WHERE “MATERIAL” = ‘A’

Instead of something like this:
SELECT MATERIAL FROM “schema”.“calc_view” WHERE “MATERIAL” = ‘A’

What we end up with is very poor performance, since it seems like the virtual table more or less makes a SELECT * on the calc view making it assemble in memory to something very large and complex and then filter on that view afterwards.

We get much better performance out the short sql-statement, but not everyone is comfortable with writing their own SQL statements.
Is there anyway to “optimze” how KNIME makes the sql-statements now when it seems like the database cannot figure out to optimize the chained temp views that KNIME is assembling.

We are running KNIME 4.3.1 on Windows with a SAP HANA JDBC driver.

julian.bunzel · March 12, 2021, 11:51am

Hi @DanSah,

how do you compare the performance of the query KNIME generates and your query?
Are you running your query in KNIME as well by using e.g. the DB Query node? Or are you running another tool then?
Just want to check where the issue could be.

Best,
Julian

DanSah · March 17, 2021, 5:24pm

Thanks for the reply Julian!
We’re basically just executing the workflow above and time it. Then we remove the DB column and row filters and just enter the query directly as a custom query in the DT Table selector hooked up to the DB reader.

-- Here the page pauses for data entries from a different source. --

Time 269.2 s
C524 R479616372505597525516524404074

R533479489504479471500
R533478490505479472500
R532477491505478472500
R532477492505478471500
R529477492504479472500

So everything should be the same, the output is identical from the DB Reader, the only difference is the query sent to the database being either the autogenerated with tempTables or the straight forward one we’ve typed in our selves.

Thanks,
Daniel

tobias.koetter · March 18, 2021, 7:36am

Hello Daniel,
usually the DB query parser optimize the nested subqueries before execution which will end up in the same performance as the manually written query. It seems that this is not the case for the HANA query parser.
I have created a feature request to allow users to enable query flattening e.g. reducing the number of subqueries.
Bye
Tobias

DanSah · March 19, 2021, 8:37am

Thanks Tobias - that would for sure make the in DB nodes more useful to us.

/Daniel

system · March 26, 2021, 8:37am

This topic was automatically closed 7 days after the last reply. New replies are no longer allowed.

tobias.koetter · December 8, 2022, 7:37am

Hello @DanSah ,

we just release version 4.7 of the KNIME Analytics Platform which now supports query flattening (e.g. removing of unnecessary subqueries). Usually this is not required since most databases do a great job in optimizing the query prior execution. However, for some databases (especially SAP HANA) enabling this option can result in an improved execution speed.

You can enable the new Flatten sub-queries where possible option in the Advance tab of all DB connector nodes.

For an overview of all the new features have a look at the What’s new page. For all the details go to the changelog.

Bye
Tobias